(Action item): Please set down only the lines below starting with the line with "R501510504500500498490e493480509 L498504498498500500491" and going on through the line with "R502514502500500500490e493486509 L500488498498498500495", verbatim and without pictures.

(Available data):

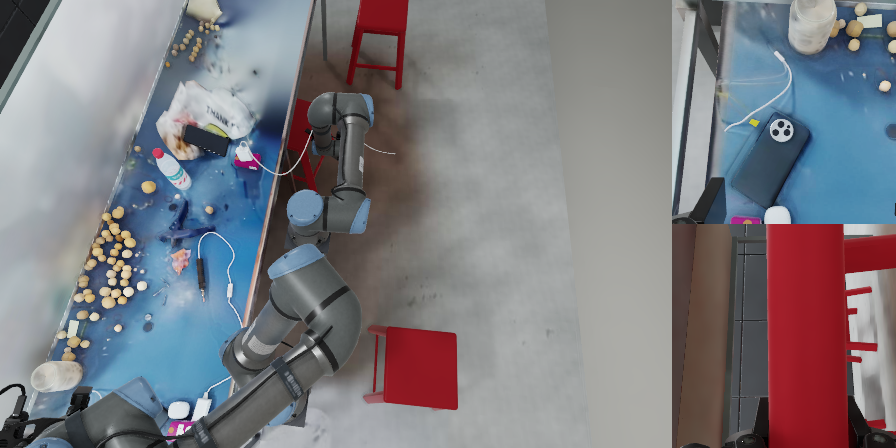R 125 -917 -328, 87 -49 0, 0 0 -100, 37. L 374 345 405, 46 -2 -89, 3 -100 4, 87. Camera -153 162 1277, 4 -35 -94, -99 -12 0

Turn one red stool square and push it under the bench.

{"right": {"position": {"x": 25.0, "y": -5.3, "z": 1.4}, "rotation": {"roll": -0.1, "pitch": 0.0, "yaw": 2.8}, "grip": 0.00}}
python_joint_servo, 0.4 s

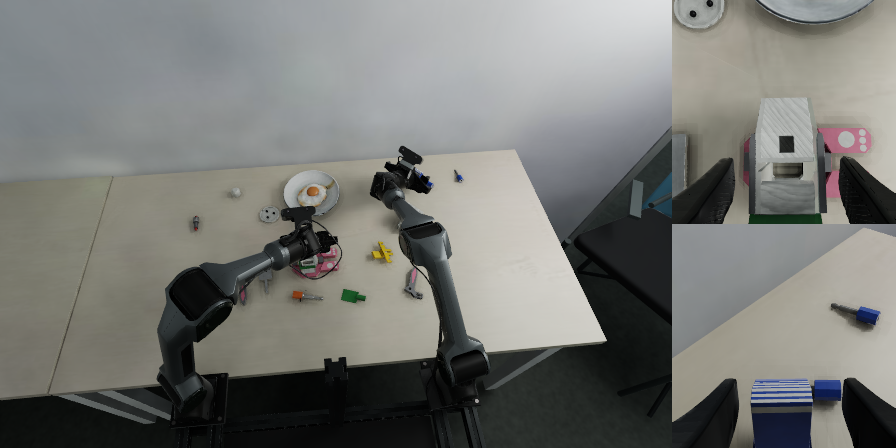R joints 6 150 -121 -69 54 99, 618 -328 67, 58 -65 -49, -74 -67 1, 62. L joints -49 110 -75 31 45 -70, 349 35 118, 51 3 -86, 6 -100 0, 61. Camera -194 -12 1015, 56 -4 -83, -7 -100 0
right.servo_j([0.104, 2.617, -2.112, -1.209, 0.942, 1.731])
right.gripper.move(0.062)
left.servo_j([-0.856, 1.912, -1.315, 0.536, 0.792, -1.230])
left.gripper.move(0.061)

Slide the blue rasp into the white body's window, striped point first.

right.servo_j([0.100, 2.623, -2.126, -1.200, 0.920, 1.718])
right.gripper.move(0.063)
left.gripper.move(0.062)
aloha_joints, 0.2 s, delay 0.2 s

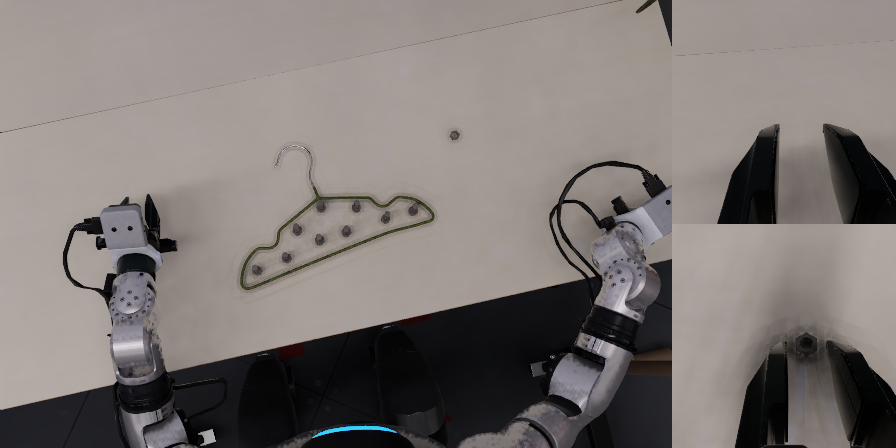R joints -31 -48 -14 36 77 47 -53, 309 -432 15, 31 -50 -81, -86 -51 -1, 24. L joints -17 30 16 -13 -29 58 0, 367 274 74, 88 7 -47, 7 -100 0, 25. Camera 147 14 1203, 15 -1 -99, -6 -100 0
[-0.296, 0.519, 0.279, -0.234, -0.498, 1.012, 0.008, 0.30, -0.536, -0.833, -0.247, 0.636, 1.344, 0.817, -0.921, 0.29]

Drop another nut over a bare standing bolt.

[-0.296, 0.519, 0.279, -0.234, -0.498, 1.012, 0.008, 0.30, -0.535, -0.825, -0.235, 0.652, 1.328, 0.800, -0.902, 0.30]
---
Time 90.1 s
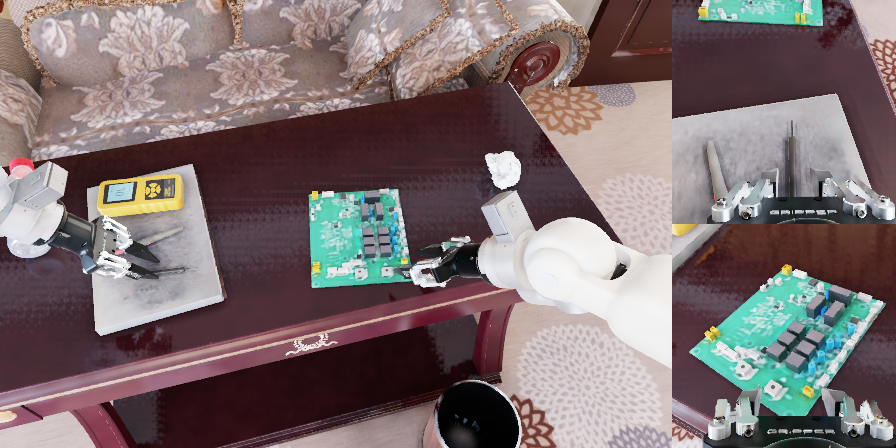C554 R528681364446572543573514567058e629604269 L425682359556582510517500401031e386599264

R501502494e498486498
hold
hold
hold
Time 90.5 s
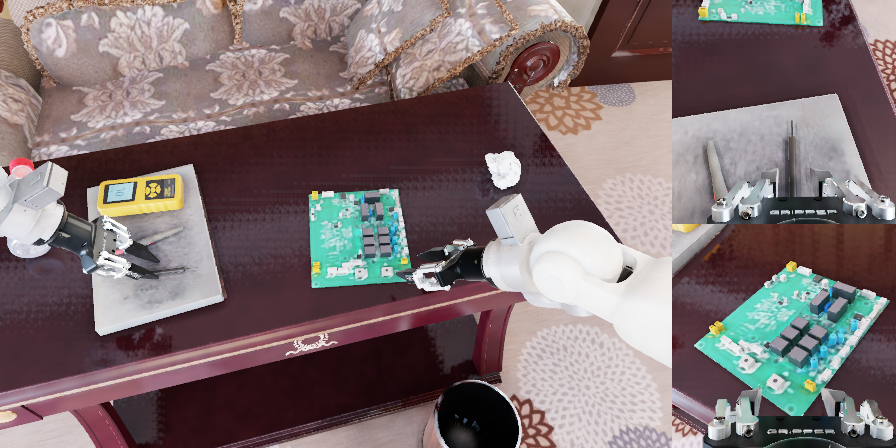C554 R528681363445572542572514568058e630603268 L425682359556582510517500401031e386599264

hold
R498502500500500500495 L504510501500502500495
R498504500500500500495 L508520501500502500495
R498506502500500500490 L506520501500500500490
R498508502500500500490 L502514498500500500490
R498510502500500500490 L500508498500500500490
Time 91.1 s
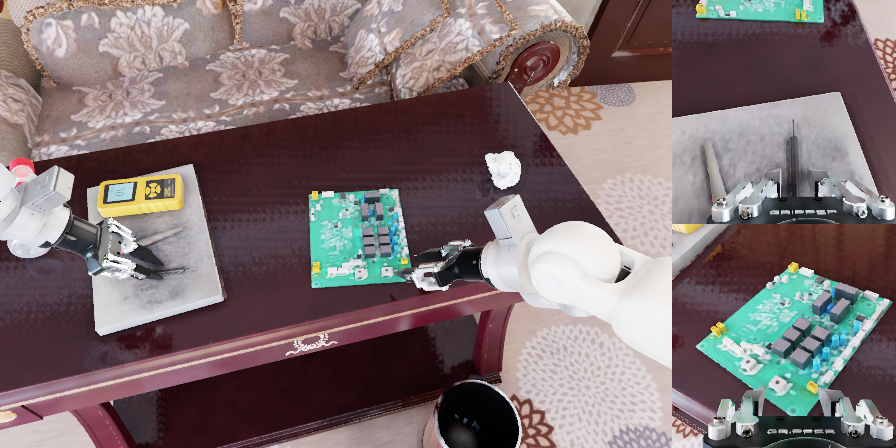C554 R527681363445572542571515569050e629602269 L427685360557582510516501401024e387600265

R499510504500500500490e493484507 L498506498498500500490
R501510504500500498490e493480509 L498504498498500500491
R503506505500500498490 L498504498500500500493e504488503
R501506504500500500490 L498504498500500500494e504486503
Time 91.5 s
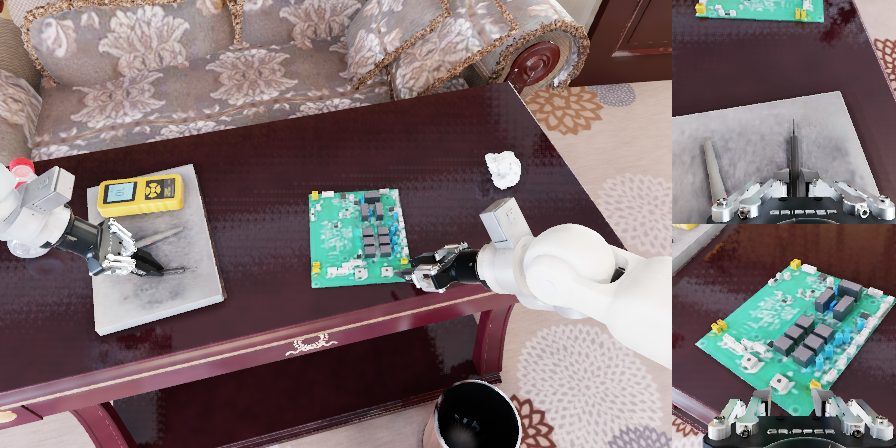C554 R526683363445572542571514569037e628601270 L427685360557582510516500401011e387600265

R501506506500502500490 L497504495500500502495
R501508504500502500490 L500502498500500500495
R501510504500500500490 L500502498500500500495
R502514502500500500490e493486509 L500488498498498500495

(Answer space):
R501510504500500498490e493480509 L498504498498500500491
R503506505500500498490 L498504498500500500493e504488503
R501506504500500500490 L498504498500500500494e504486503
Time 91.5 s
C554 R526683363445572542571514569037e628601270 L427685360557582510516500401011e387600265

R501506506500502500490 L497504495500500502495
R501508504500502500490 L500502498500500500495
R501510504500500500490 L500502498500500500495
R502514502500500500490e493486509 L500488498498498500495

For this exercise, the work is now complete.